'Good value' arb raises retention fees again
The Architects Registration Board (arb) is to implement another price hike on its annual retention fee, just over a year since it last asked architects to dig deeper. Following a meeting led by chairwoman Barbara Kelly last week it was agreed that some of the extra cash would be used to supplement refurbishment work costs for the board's offices in Hallam Street, London, and to cover the costs of validation visits to schools of architecture.
The arb intends to lift fees for retention and registration from the current £50 per year fee to £55, a 10 per cent increase, following the 66 per cent rise from £30 to £50 in May last year.
arb chairwoman Barbara Kelly said the fee still represented 'good value' for registered architects. 'Our work is designed to enhance the standing of the profession and to protect the title of registered practitioners. Each year we take a good hard look at the board's financial position and weigh up our commitments against our real desire to keep the fee levels as low as possible.' A spokeswoman added that the Board felt it necessary to push through the new rises so soon because the figure had been 'suppressed' for so long (eight years static) under arcuk.
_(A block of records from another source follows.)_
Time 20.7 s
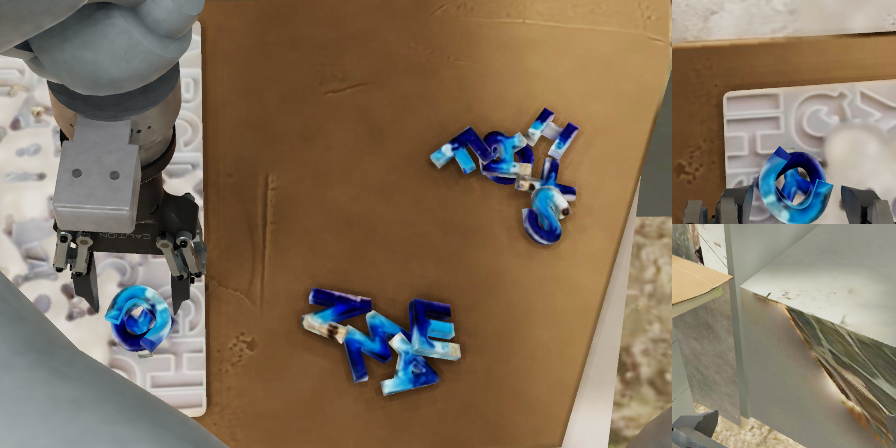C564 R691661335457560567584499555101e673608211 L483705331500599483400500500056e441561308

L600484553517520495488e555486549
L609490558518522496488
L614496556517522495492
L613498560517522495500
She said that last year arb had intended a 'staggered' increase of the fee but denied that a further increase was already on the cards for next year. 'The bottom line is that it's still not very much money' she said.
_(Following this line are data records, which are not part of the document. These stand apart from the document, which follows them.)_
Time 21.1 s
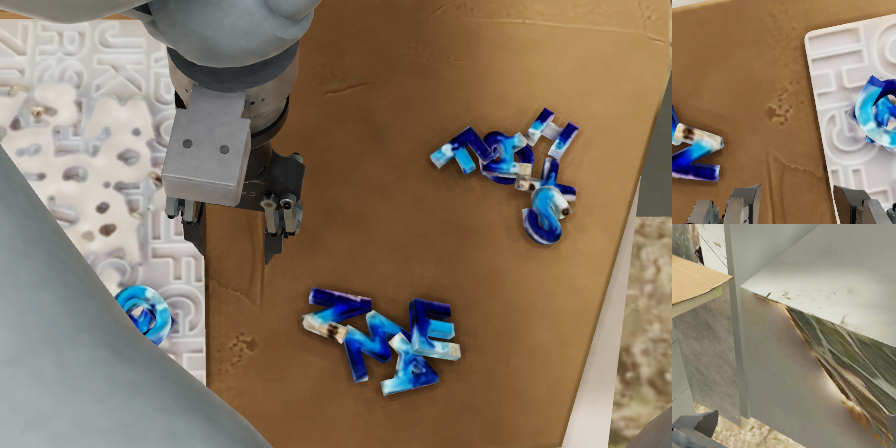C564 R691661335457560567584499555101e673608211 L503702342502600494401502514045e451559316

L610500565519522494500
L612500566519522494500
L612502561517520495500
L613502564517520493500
The extra funds raised are also likely to go towards increased costs that will be incurred next year, such as the cost of using the Electoral Reform Society for the election of architect board members, an increase in National Insurance contributions and the 'basic' refurbishment of the arb offices. The arb had originally planned to move from its headquarters, but will now refurbish the property early next year after holding a competitive interview competition. De Rijke Marsh Morgan Architects has clinched the job. The project is defended by the arb as 'the minimum required to ensure operational efficiency', and will be part-funded by reserves left over from arcuk.
arb has also made a series of decisions on the investigation of complaints. It has imposed a six-year time limit on complaints against architects being accepted for investigation; will now investigate allegations of unacceptable professional conduct where an architect has successfully defended a civil action in the courts; and those subject to complaints will be notified as soon as possible and allowed to reply to allegations. The new targets will come into operation on 1 September.